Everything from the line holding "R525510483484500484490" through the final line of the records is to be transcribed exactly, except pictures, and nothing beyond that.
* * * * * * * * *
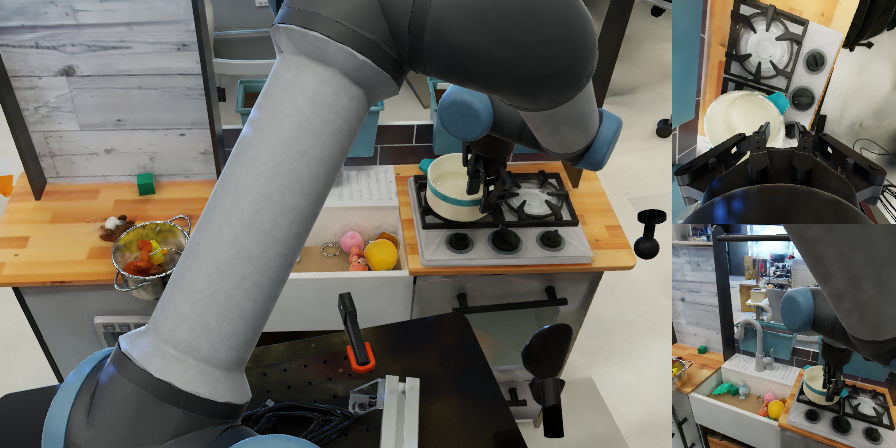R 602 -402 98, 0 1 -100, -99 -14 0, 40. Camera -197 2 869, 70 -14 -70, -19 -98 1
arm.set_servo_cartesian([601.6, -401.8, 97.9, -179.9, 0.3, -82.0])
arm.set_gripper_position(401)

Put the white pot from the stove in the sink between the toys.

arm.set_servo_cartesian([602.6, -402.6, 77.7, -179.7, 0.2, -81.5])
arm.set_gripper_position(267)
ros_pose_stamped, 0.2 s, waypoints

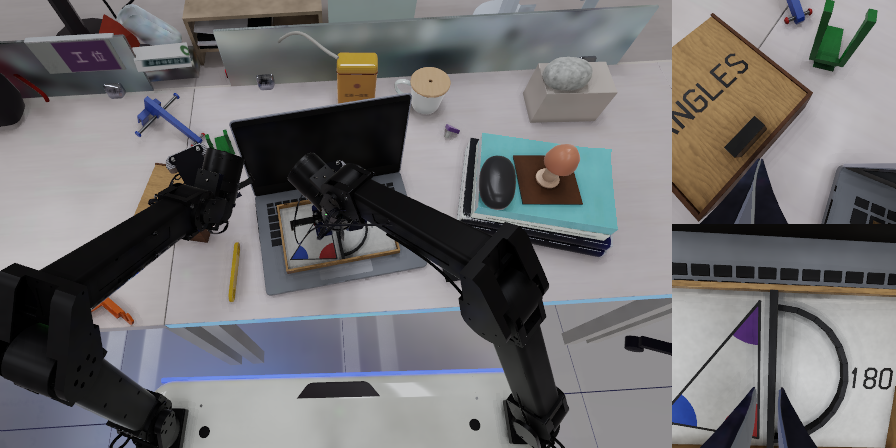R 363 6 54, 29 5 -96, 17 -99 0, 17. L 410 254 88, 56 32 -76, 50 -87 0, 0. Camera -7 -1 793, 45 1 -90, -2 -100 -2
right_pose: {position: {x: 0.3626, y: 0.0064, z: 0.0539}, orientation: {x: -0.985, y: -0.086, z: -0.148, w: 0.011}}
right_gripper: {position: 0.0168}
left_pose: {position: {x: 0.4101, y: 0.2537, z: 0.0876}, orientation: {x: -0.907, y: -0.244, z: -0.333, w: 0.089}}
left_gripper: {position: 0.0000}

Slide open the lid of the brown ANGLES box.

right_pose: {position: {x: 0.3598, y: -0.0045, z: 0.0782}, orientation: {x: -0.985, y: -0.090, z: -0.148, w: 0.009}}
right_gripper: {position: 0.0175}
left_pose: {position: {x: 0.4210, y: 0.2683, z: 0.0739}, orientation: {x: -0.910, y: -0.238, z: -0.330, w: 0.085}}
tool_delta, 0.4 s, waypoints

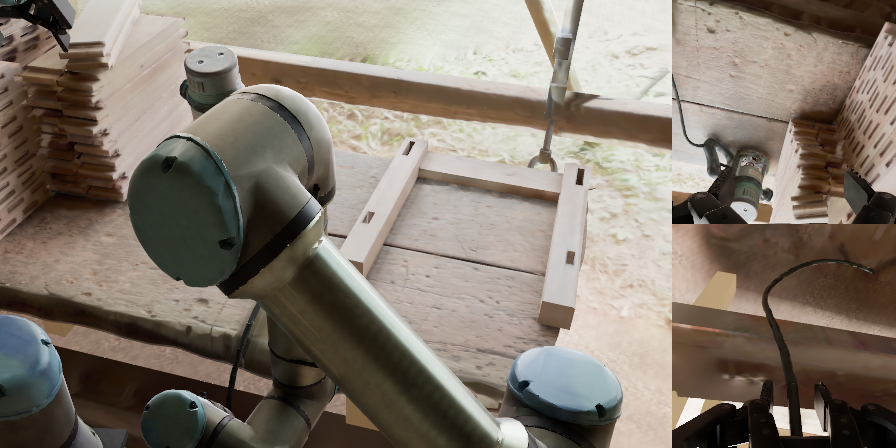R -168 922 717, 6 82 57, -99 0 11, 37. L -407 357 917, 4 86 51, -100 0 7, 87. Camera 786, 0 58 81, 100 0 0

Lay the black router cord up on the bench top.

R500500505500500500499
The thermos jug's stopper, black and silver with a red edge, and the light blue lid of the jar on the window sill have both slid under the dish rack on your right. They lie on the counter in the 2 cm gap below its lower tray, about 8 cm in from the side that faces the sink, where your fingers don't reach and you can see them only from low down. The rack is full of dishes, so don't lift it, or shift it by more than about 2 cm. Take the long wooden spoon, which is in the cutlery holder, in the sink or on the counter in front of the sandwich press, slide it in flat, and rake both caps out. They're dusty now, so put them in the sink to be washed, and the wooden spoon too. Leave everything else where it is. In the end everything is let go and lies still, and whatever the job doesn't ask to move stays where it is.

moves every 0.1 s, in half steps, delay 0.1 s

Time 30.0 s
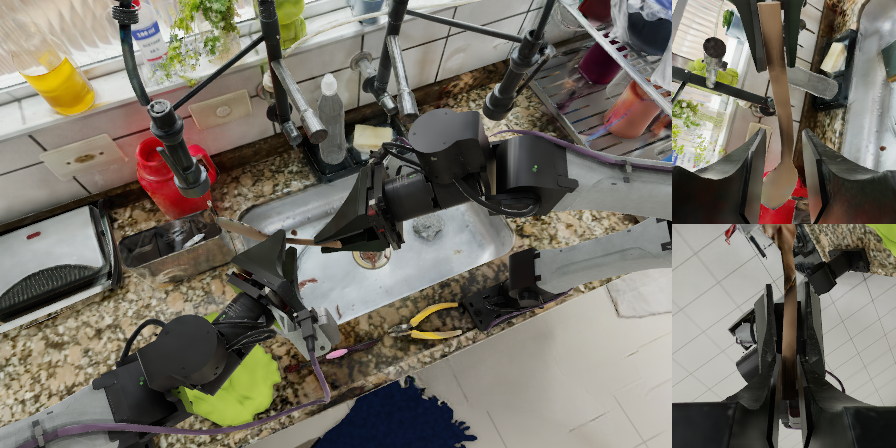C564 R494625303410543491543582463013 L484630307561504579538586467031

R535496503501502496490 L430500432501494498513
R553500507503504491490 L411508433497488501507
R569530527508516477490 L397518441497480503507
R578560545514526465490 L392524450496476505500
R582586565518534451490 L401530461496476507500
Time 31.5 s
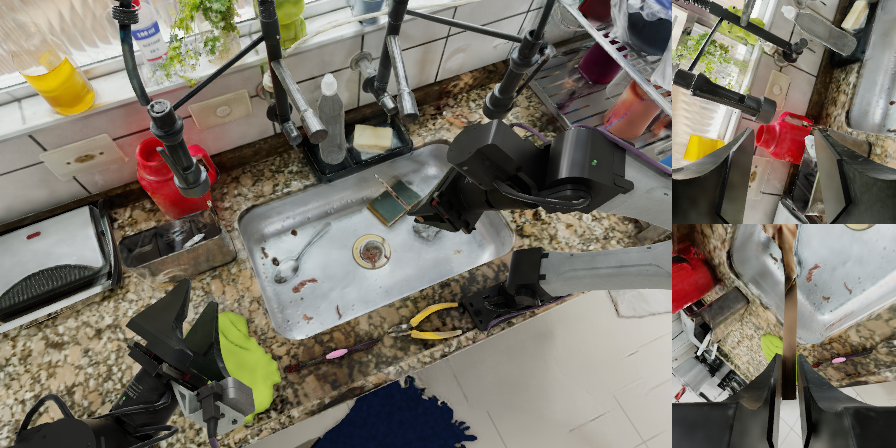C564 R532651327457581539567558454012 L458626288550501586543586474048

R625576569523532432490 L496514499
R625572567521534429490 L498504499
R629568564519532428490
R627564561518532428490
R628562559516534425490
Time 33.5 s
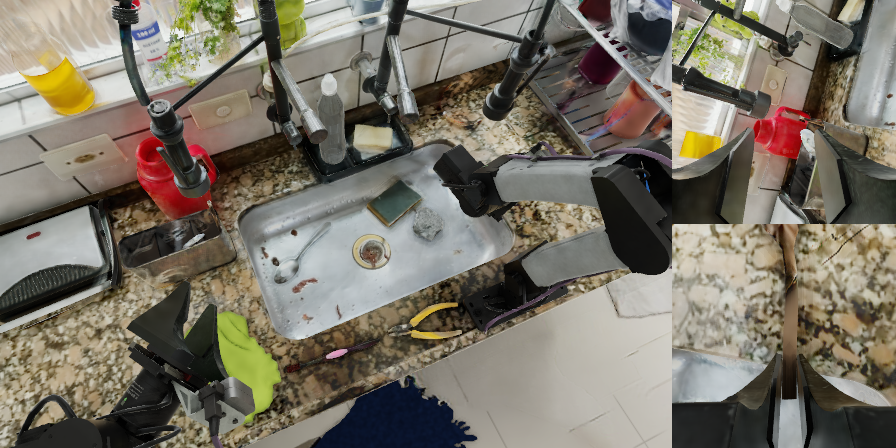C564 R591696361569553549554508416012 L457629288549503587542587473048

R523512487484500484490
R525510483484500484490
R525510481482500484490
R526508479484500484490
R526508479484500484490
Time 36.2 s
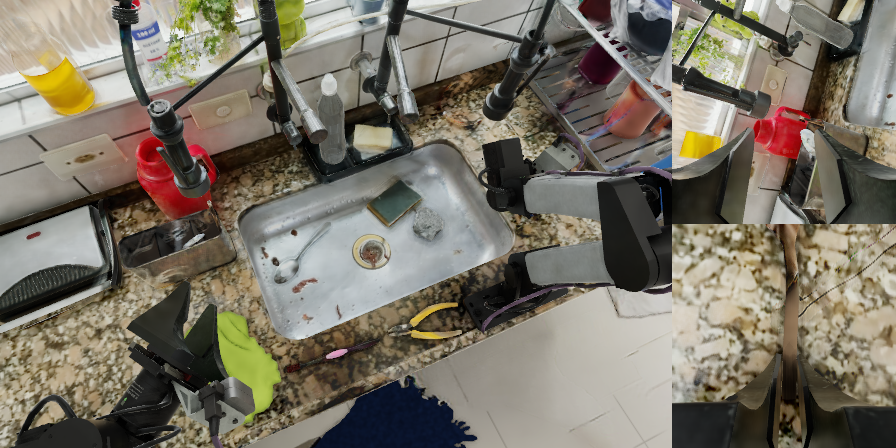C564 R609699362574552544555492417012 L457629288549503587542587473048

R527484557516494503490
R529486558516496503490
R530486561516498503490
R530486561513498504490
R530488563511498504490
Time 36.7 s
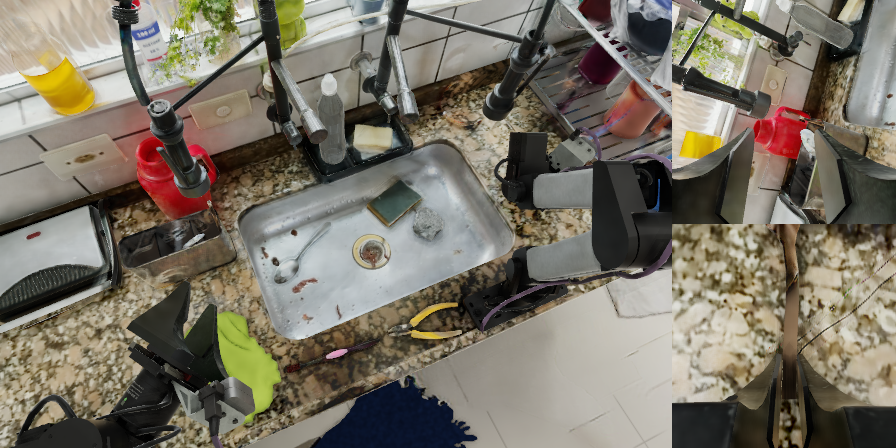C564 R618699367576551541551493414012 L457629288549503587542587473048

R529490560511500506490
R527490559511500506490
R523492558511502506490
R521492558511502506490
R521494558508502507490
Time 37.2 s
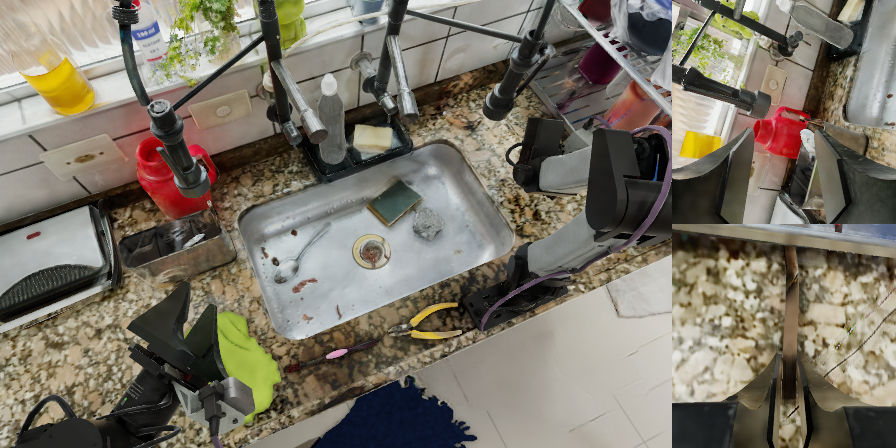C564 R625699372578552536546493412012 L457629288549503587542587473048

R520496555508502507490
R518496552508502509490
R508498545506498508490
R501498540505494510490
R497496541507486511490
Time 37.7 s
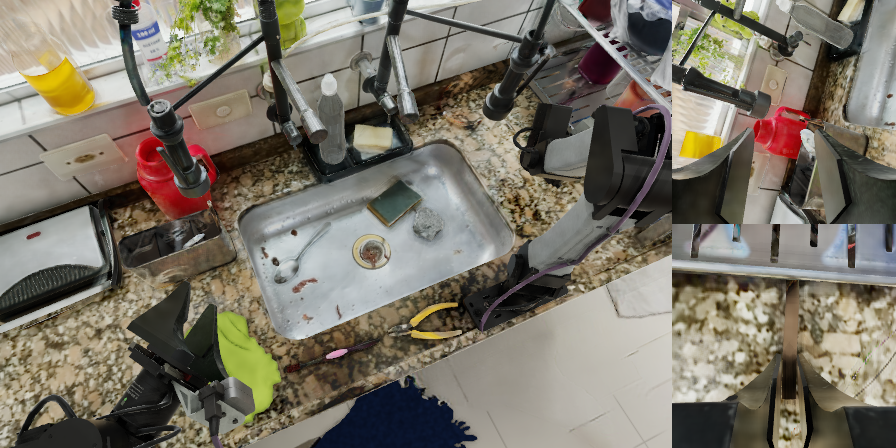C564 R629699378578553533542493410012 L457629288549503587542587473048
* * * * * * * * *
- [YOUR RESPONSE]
R525510483484500484490
R525510481482500484490
R526508479484500484490
R526508479484500484490
Time 36.2 s
C564 R609699362574552544555492417012 L457629288549503587542587473048

R527484557516494503490
R529486558516496503490
R530486561516498503490
R530486561513498504490
R530488563511498504490
Time 36.7 s
C564 R618699367576551541551493414012 L457629288549503587542587473048

R529490560511500506490
R527490559511500506490
R523492558511502506490
R521492558511502506490
R521494558508502507490
Time 37.2 s
C564 R625699372578552536546493412012 L457629288549503587542587473048

R520496555508502507490
R518496552508502509490
R508498545506498508490
R501498540505494510490
R497496541507486511490
Time 37.7 s
C564 R629699378578553533542493410012 L457629288549503587542587473048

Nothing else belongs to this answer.